Revving the engine high and wrecking some target parts
will only hinder you from getting your carcass smogged.
I know,
you're settled and blessed with a smartass job,
but you dont have the time to get your own garden off.
The jobs a pressure cooker stressing your noggin hard.
you're bombing under fire...
but can't shell out the Molotov's.
Every form of your form thats formed You, the present,
was forced through a course that was a force to be reckoned
and taught you the importance of morsels and seconds.
Your bearings set now when you're torn in directions
because you've learned to navigate storms with a death wish.
We choose our vehicles for sport and for pleasure,
hoping to climb hills with the torque of our engines.
We blow by daisies as they tear in the breeze
so we can get home and then stare at our weeds.
With no control over nefarious deeds
we are a back seat driver to the American dream.
Telling the chauffer to operate on a spare if he needs
is simple street math like a square to a fiend.
Running over the next man? Dare if he please,
as long as you dont have to wait there at the scene.
Every factor unearthed of matter since birth
matters to persons of actual worth.
From the path of our journey to the plants and the birds
to the rappers and nerds who massacre words.
Whether crashed or submerged, blasted or burned,
or ended their descendence in a traveling hearse:

The vehicle is your given casket, fit to drive
and illustrate a daisy that is whole; hasn't lived its life.
I loved how you did this, man. This might be the best stuff I've ever seen you post. Nothing battle-wise I've ever read from you, whether regular or S&F was as compelling as this. You told a wonderful story and kept me awake by maintaining the rhyme scheme. I hate topicals. I thought reading this battle would bore me the fuck out, but considering the importance of it I decided to vote. I'm not disappointed in the least bit and can admit when I actually read something great. This was a fantastic showing.






Quote:
Originally Posted by Certain View Post


Look at the colors. Green means life, I suppose.
The slabs of granite, tight in rows,
show everything we take for granted, quite composed.
In the shot, there's hints of light, exposed,
but the background fades to blur. I'd guess that's wasted Earth.
I'd guess that's space reserved for the plight of those
who indulge in such trite repose, such tasteless work.

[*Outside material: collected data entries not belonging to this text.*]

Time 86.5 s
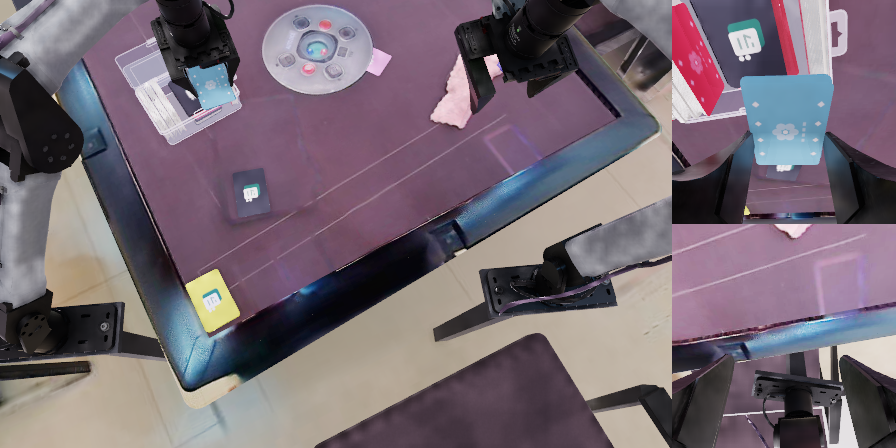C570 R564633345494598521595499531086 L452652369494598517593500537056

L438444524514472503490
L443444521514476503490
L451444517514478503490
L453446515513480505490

Dear "River Acheron" (a name that's probably not what it seems
as my Google search says that's a body of water in Greece),

Fuck you.

If it's not already obvious, please, let me offer you all I can see
in this photographic atrocity, that you signed with a digital flourish:
• I get the limited toning, close in on the pivotal moment.
That's exactly what ever other novice with a DSLR did with their focus.
• I'm seeing the rule of thirds, background divided to balance it out,
yet you've washed away everything in the sky's tint and matted the clouds.
• There's beauty in flowering fauna, the bud's growth to the seed head,
which is why dandelions are the favorite plants of most of the Pre-K.
• And then there's that signature, a brazen credit anointed in scripture,
but why would you put it across the lone focal point of your picture?

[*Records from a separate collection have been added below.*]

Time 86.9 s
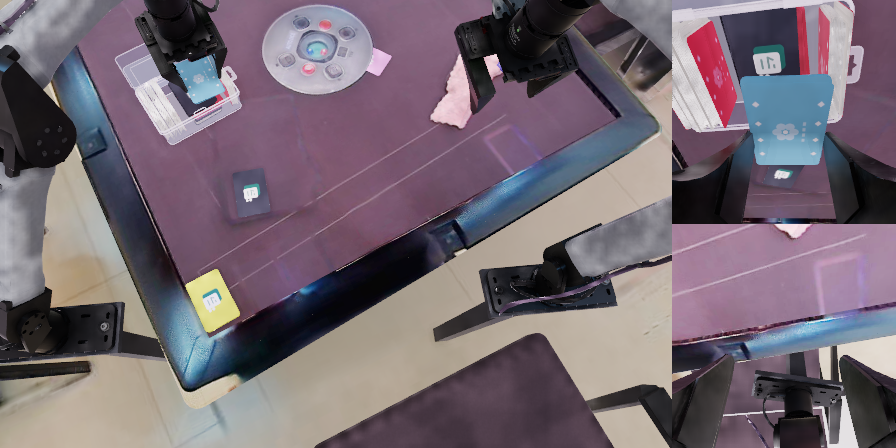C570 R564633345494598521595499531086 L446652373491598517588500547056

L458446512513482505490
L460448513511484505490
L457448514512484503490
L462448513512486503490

See, your composition is poor, subject matter unceasingly trite.
But you've made it big, River! Front page on the Deviant site.
Yes, it's teaming with bright, young, bookish media types
who hope their lame, broke clichés become desktop wallpaper.
Meanwhile, never seeing the light of day, these desperate art majors
slave over true beauty, inscribed in unpublished Descartes papers.
This Internet culture has delineated the path to success
is throwing up whatever you can as fast as you can, prepackaged and sent.
Reprints and Photoshops have won over this pantomime
where genius gets strangled by weeds.

Artistic dandelions.
This was incredible, and I hate topicals. I hate reading them, I hate replying to them, I hate voting on them. Beautifully written. This entire section:

If it's not already obvious, please, let me offer you all I can see
in this photographic atrocity, that you signed with a digital flourish:
• I get the limited toning, close in on the pivotal moment.
That's exactly what ever other novice with a DSLR did with their focus.
• I'm seeing the rule of thirds, background divided to balance it out,
yet you've washed away everything in the sky's tint and matted the clouds.
• There's beauty in flowering fauna, the bud's growth to the seed head,
which is why dandelions are the favorite plants of most of the Pre-K.
• And then there's that signature, a brazen credit anointed in scripture,
but why would you put it across the lone focal point of your picture?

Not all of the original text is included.